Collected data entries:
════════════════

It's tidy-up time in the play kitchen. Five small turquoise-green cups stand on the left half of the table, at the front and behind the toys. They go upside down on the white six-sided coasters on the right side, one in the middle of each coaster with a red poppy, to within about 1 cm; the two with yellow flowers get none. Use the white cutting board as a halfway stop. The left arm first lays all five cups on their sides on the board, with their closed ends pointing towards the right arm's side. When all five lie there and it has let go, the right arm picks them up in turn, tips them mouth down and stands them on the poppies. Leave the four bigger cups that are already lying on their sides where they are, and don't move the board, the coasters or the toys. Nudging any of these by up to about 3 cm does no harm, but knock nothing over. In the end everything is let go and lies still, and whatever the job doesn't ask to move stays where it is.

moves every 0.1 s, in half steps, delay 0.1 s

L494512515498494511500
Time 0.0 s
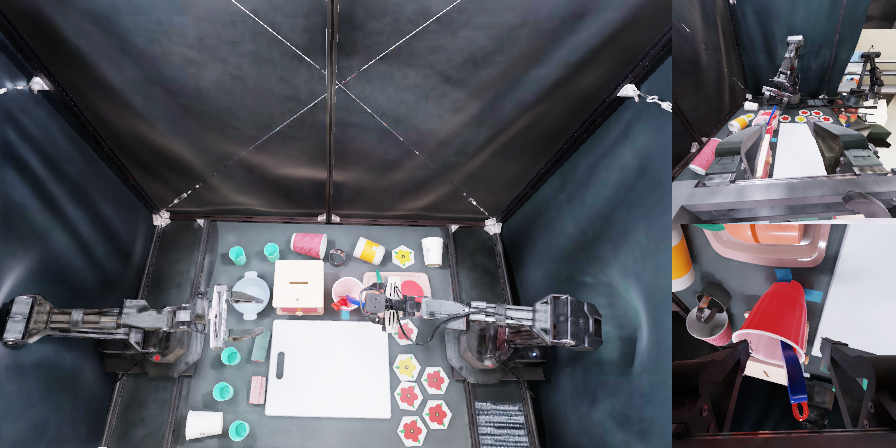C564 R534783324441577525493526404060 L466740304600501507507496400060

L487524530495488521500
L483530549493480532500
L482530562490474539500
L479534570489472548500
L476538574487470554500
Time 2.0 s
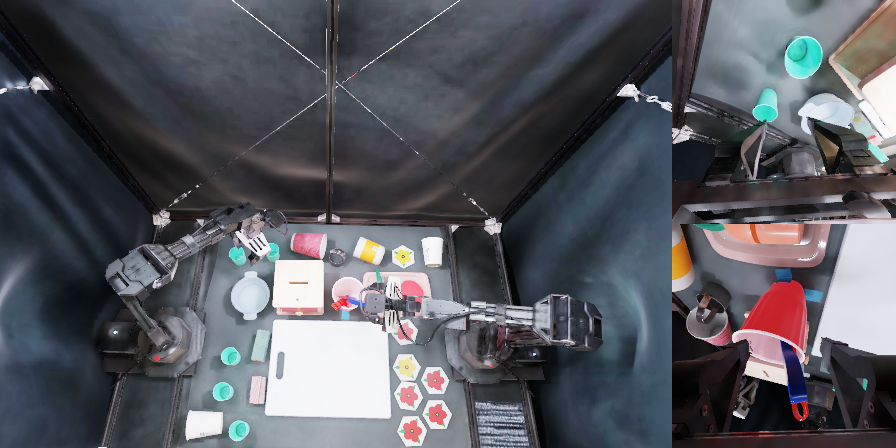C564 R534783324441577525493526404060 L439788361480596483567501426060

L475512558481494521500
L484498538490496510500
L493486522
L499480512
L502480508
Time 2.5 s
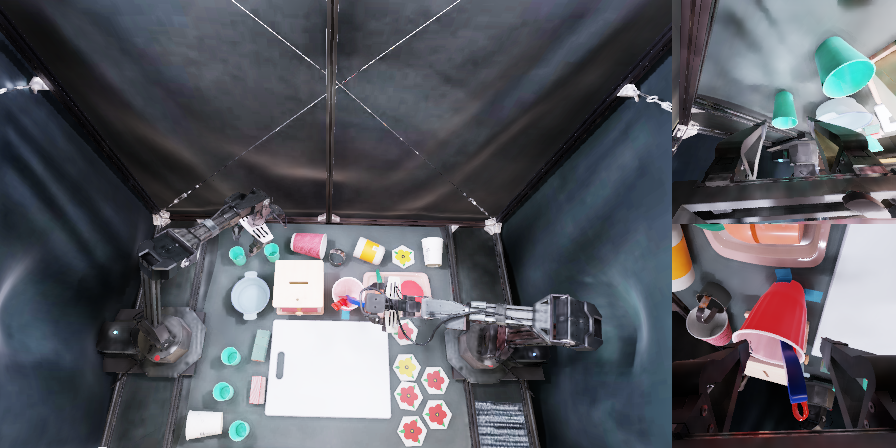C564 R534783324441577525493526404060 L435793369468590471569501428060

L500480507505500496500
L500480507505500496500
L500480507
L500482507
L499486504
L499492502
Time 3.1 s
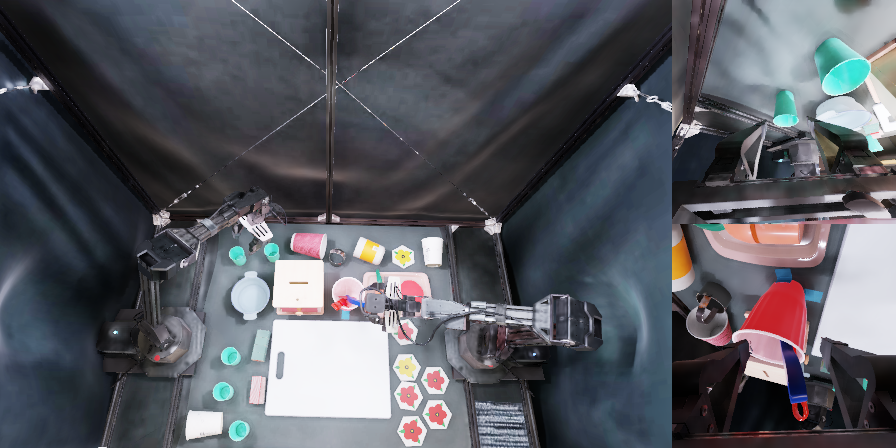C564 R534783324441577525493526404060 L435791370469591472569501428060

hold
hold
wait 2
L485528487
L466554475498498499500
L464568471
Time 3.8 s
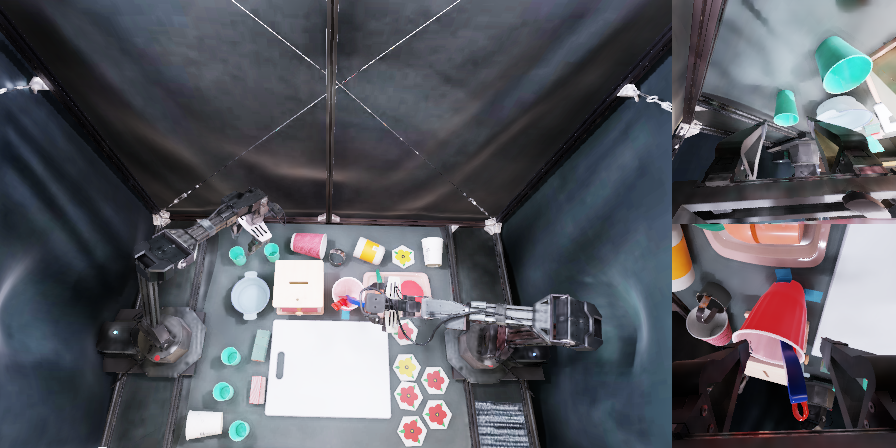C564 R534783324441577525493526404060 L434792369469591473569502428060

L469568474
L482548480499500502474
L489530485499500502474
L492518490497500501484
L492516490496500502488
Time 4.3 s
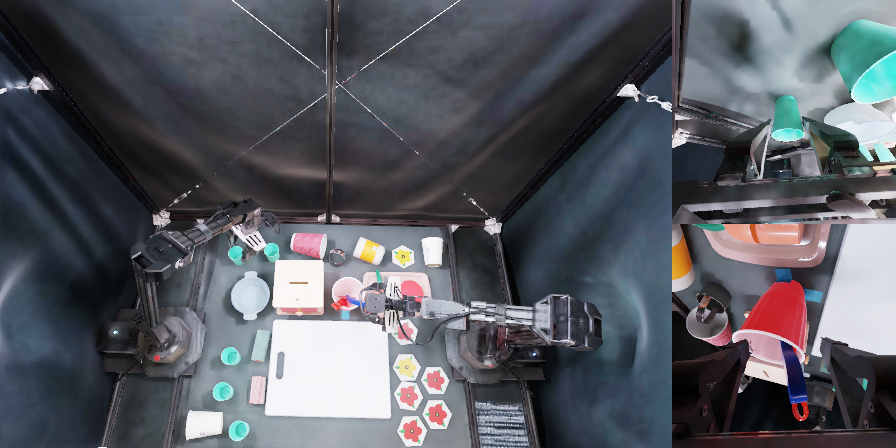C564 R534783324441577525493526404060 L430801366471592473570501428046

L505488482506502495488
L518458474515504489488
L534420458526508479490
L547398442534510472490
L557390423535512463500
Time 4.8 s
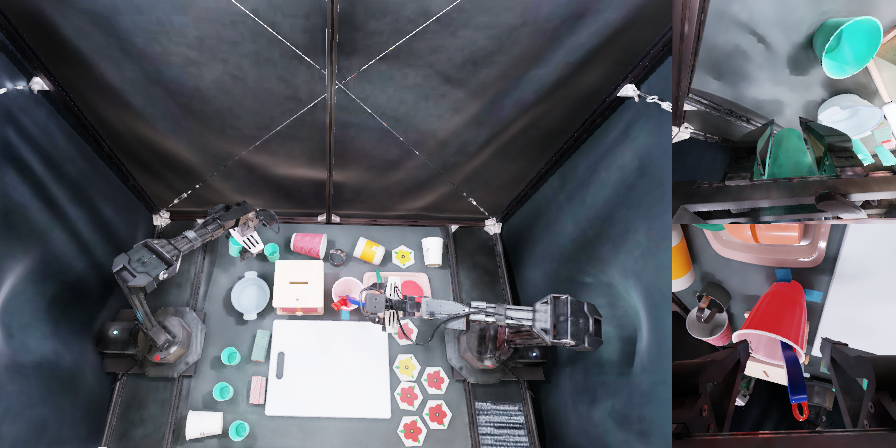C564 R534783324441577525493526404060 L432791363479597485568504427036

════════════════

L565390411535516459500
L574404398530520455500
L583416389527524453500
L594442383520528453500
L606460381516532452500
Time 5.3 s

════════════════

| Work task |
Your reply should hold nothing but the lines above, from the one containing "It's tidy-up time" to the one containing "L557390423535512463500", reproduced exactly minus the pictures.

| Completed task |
It's tidy-up time in the play kitchen. Five small turquoise-green cups stand on the left half of the table, at the front and behind the toys. They go upside down on the white six-sided coasters on the right side, one in the middle of each coaster with a red poppy, to within about 1 cm; the two with yellow flowers get none. Use the white cutting board as a halfway stop. The left arm first lays all five cups on their sides on the board, with their closed ends pointing towards the right arm's side. When all five lie there and it has let go, the right arm picks them up in turn, tips them mouth down and stands them on the poppies. Leave the four bigger cups that are already lying on their sides where they are, and don't move the board, the coasters or the toys. Nudging any of these by up to about 3 cm does no harm, but knock nothing over. In the end everything is let go and lies still, and whatever the job doesn't ask to move stays where it is.

moves every 0.1 s, in half steps, delay 0.1 s

L494512515498494511500
Time 0.0 s
C564 R534783324441577525493526404060 L466740304600501507507496400060

L487524530495488521500
L483530549493480532500
L482530562490474539500
L479534570489472548500
L476538574487470554500
Time 2.0 s
C564 R534783324441577525493526404060 L439788361480596483567501426060

L475512558481494521500
L484498538490496510500
L493486522
L499480512
L502480508
Time 2.5 s
C564 R534783324441577525493526404060 L435793369468590471569501428060

L500480507505500496500
L500480507505500496500
L500480507
L500482507
L499486504
L499492502
Time 3.1 s
C564 R534783324441577525493526404060 L435791370469591472569501428060

hold
hold
wait 2
L485528487
L466554475498498499500
L464568471
Time 3.8 s
C564 R534783324441577525493526404060 L434792369469591473569502428060

L469568474
L482548480499500502474
L489530485499500502474
L492518490497500501484
L492516490496500502488
Time 4.3 s
C564 R534783324441577525493526404060 L430801366471592473570501428046

L505488482506502495488
L518458474515504489488
L534420458526508479490
L547398442534510472490
L557390423535512463500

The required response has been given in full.